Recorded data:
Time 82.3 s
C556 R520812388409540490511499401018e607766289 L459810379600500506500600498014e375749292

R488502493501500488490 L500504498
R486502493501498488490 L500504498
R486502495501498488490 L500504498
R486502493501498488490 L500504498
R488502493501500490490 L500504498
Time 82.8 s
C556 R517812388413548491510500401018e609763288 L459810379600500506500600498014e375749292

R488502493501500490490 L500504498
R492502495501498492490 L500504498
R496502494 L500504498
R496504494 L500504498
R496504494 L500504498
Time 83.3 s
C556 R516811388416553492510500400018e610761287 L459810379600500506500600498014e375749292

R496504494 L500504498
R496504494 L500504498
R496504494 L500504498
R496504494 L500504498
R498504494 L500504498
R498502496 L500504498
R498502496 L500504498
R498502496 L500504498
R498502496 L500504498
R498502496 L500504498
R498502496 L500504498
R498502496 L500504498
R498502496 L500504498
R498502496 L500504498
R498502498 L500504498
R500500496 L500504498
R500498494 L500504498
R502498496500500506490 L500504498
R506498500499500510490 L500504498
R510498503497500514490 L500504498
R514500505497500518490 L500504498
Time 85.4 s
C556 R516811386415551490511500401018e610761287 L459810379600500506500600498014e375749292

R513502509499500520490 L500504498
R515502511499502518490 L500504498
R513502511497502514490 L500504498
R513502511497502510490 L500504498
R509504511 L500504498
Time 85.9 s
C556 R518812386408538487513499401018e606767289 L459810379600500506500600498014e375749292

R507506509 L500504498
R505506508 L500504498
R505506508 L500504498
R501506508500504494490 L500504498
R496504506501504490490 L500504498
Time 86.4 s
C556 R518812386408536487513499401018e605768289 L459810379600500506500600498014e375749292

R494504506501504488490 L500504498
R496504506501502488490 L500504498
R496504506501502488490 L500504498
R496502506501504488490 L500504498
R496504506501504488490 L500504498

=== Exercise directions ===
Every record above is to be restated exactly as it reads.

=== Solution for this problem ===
Time 82.3 s
C556 R520812388409540490511499401018e607766289 L459810379600500506500600498014e375749292

R488502493501500488490 L500504498
R486502493501498488490 L500504498
R486502495501498488490 L500504498
R486502493501498488490 L500504498
R488502493501500490490 L500504498
Time 82.8 s
C556 R517812388413548491510500401018e609763288 L459810379600500506500600498014e375749292

R488502493501500490490 L500504498
R492502495501498492490 L500504498
R496502494 L500504498
R496504494 L500504498
R496504494 L500504498
Time 83.3 s
C556 R516811388416553492510500400018e610761287 L459810379600500506500600498014e375749292

R496504494 L500504498
R496504494 L500504498
R496504494 L500504498
R496504494 L500504498
R498504494 L500504498
R498502496 L500504498
R498502496 L500504498
R498502496 L500504498
R498502496 L500504498
R498502496 L500504498
R498502496 L500504498
R498502496 L500504498
R498502496 L500504498
R498502496 L500504498
R498502498 L500504498
R500500496 L500504498
R500498494 L500504498
R502498496500500506490 L500504498
R506498500499500510490 L500504498
R510498503497500514490 L500504498
R514500505497500518490 L500504498
Time 85.4 s
C556 R516811386415551490511500401018e610761287 L459810379600500506500600498014e375749292

R513502509499500520490 L500504498
R515502511499502518490 L500504498
R513502511497502514490 L500504498
R513502511497502510490 L500504498
R509504511 L500504498
Time 85.9 s
C556 R518812386408538487513499401018e606767289 L459810379600500506500600498014e375749292

R507506509 L500504498
R505506508 L500504498
R505506508 L500504498
R501506508500504494490 L500504498
R496504506501504490490 L500504498
Time 86.4 s
C556 R518812386408536487513499401018e605768289 L459810379600500506500600498014e375749292

R494504506501504488490 L500504498
R496504506501502488490 L500504498
R496504506501502488490 L500504498
R496502506501504488490 L500504498
R496504506501504488490 L500504498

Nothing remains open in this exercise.